NOW, THEREFORE, in consideration of the mutual covenants and promises of
the parties contained herein, Borrowers and Bank hereby agree as follows:
1. DELETION OF CERTAIN PARTIES. Ajay Sports, Inc., Leisure Life,
Inc., Palm Springs Golf, Inc. and Ajay Leisure Products, Inc. are
hereby deleted as parties to the Agreement.
2. REVISION TO SECTION 1.1 OF AGREEMENT.
(a) Section 1.1 of the Agreement is hereby amended to add the
following new defined term:
"BORROWER" means any one of the following corporations: Xxxxxxxx
Controls, Inc., Agrotec Xxxxxxxx, Inc., Aptek Xxxxxxxx,
Inc., GeoFocus, Inc., Xxxxxx Xxxxxxxx, Inc., Kenco/Xxxxxxxx,
Inc., NESC Xxxxxxxx, Inc., Premier Plastic Technologies,
Inc., Waccamaw Wheel Xxxxxxxx, Inc., Xxxxxxxx Controls
Industries, Inc., Xxxxxxxx Technologies, Inc., Xxxxxxxx
World Trade, Inc., Xxxxxxxx Automotive, Inc., and Techwood
Xxxxxxxx, Inc., and "Borrowers" refers collectively to all
of these corporations.
(b) Section 1.1 of the Agreement is hereby amended as follows:
(i) The definition of "Aggregate Working Capital" is
amended in its entirety to read as follows:
"Aggregate Working Capital" means, as of any date, an amount
equal to the amount (which may be a negative number) by
which Xxxxxxxx Parent's consolidated current assets exceed
its consolidated current liabilities (exclusive of the
Revolving Loans).
(ii) The defined term "Ajay Parent" is deleted.

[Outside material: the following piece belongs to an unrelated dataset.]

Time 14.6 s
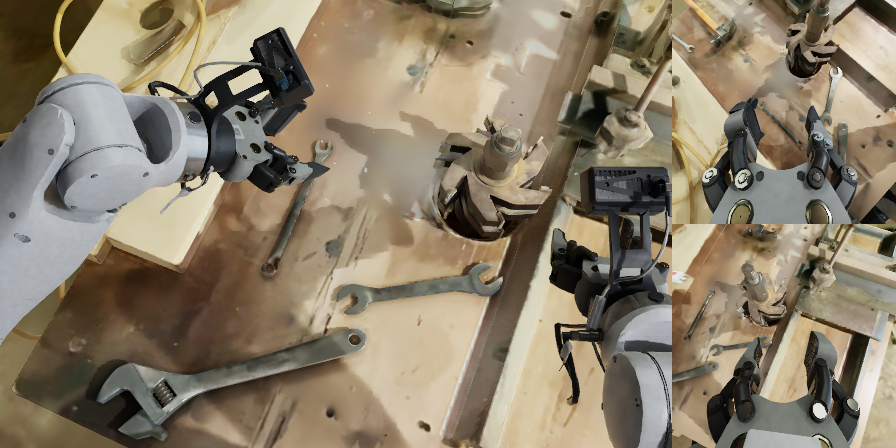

(iii)The definition of "A/R Advance Rate" is amended in its
entirety to read as follows:
"A/R Advance Rate" means, the following (or such other rates
as Bank may designate from time to time in its sole
discretion) with respect to the Eligible Accounts of each
Borrower listed below: (i)70% for Xxxxxx Xxxxxxxx, Inc. and
Agrotec Xxxxxxxx, Inc.; (ii)80% for Premier Plastics
Technologies, Inc. and (iii)85% for Xxxxxxxx Controls
Industries, Inc., Aptek Xxxxxxxx, Inc., NESC Xxxxxxxx, Inc.,
GeoFocus, Inc. and Waccamaw Wheel Xxxxxxxx, Inc.
(iv) The reference in the defined term "Available Credit" to
$26,000,000 is hereby amended to be $16,500,000.
(v) The reference in item (ii)(a) of the defined term
"Borrowing Base" to $15,000,000 is hereby amended to be
$8,000,000.
(vi) The definition of "Subsidiary" is amended to delete the
words "or Ajay Parent."
3. REVISION TO SECTION 3.1(a). The reference in Section 3.1(a) to
$26,000,000 is hereby amended to be $16,500,000.
4. REVISION TO SECTION 3.2. The reference in Section 3.2(iii) to
$4,000,000 is hereby amended to be $3,000,000.
5. REVISION TO SECTION 3.3; Term Loan I Promissory Note.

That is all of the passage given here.